As I had mentioned, other formats are capable of this too
> What we gained: Native parsing in JavaScript
If they mean JSON, then, JSON was made from the syntax of JavaScript, although before JSON.parse was added into standard JavaScript they might have used eval and caused many kind of problems with that. Also, if you are using JavaScript then the data model is what JavaScript does, although that is a bit messy. Although JavaScript now has a integer type, it did not have at the time that JSON was made up, so JSON cannot use the integer type.
> I am tired of lobotomized formats like JSON being treated as the default, as the modern choice, as the obviously correct solution. They are none of these things.
I agree and I do not like JSON either, but usually XML is not good either. I would use ASN.1 (although some things do not need structured data at all, in which case ASN.1 is not necessary either).
(Also, XML, JSON, and ASN.1 are all often badly used; even if a format is better does not mean that the schema for the specific application will be good; it can also be badly designed, and in my experience it often is.)
I'm just not convinced by this article. XSLT was a great technology in its time, but these days if you need to transform data into markup, modern templating engines are just way easier to use. I've said it before on HN: Being able to transform data into markup natively in the browser with a declarative language is still a neat idea. I enjoy thinking about an 'alternate future' where the web evolved in this direction instead.

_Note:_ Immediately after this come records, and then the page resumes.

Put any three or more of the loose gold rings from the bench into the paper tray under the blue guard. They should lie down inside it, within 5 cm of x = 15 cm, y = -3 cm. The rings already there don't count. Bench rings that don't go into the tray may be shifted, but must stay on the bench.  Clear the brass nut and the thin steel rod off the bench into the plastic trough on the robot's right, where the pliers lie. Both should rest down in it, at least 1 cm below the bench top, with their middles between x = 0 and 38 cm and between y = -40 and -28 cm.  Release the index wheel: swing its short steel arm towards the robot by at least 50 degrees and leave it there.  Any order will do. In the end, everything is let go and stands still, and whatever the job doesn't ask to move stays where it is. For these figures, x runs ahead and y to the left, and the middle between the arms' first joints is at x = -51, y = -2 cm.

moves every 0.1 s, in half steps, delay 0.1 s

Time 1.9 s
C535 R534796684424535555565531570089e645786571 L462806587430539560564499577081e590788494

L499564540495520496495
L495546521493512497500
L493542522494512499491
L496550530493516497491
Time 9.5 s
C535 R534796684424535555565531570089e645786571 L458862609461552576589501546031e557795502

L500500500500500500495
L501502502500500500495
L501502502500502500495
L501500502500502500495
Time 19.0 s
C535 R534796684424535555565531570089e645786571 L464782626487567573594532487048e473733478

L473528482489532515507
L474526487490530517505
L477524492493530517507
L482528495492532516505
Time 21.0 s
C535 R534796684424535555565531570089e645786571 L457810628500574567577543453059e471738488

Is there anything new on this topic that has never been said before in 1000 other articles posted here?
I didn't see any.
What's new is that they WANT to revert to the horror of XML. :-P
XML was abandoned because we realized bandwidth costs money and while it was too late to do anything about how verbose HTML is, we didn't have to repeat the mistake with our data transfer protocols.
Even with zipped payloads, it's just way unnecessarily chatty without being more readable.
That doesn't match my memory, though its been a while now!
I remember the arguments largely revolving around verbosity and the prevalence of JSON use in browsers.
That doesn't mean bandwidth wasn't a consideration, but I mostly remember hearing devs complain about how verbose or difficult to work with XML was.
Your memory is correct. Once compression was applied, the size on the wire was mostly a wash. Parsing costs were often greater but that's at the endpoints.
But one of those endpoints is a client on a mobile phone, which when we started with Internet on mobile devices wasn't a particularly powerful CPU architecture.
OK, but XML is a pretty solid format for a lot of other stuff that doesn't necessarily need network transmission.
This is true, but if other formats work for those purposes and also network transmission, they'll start to edge out the alternative of supporting two different protocols in your stack.
if bandwidth was a concern, JSON was a poor solution. XML compresses nicely and efficiently. Yes it can be verbose to the human eyes, but I don't know if bandwidth is the reason it's not used more often.
JSON absolutely isn't perfect, but it's a spec that you can explain in ~5 minutes, mirrors common PL syntax for Dict/Array, and is pretty much superior to XML in every way.
Sure, but the argument is bandwidth which is what I’m comparing them to solutions to each other against.
The article addresses this.
Is XML Turing-complete yet? I need something to run Doom on.
For machine to machine communication use Protobuf, not JSON.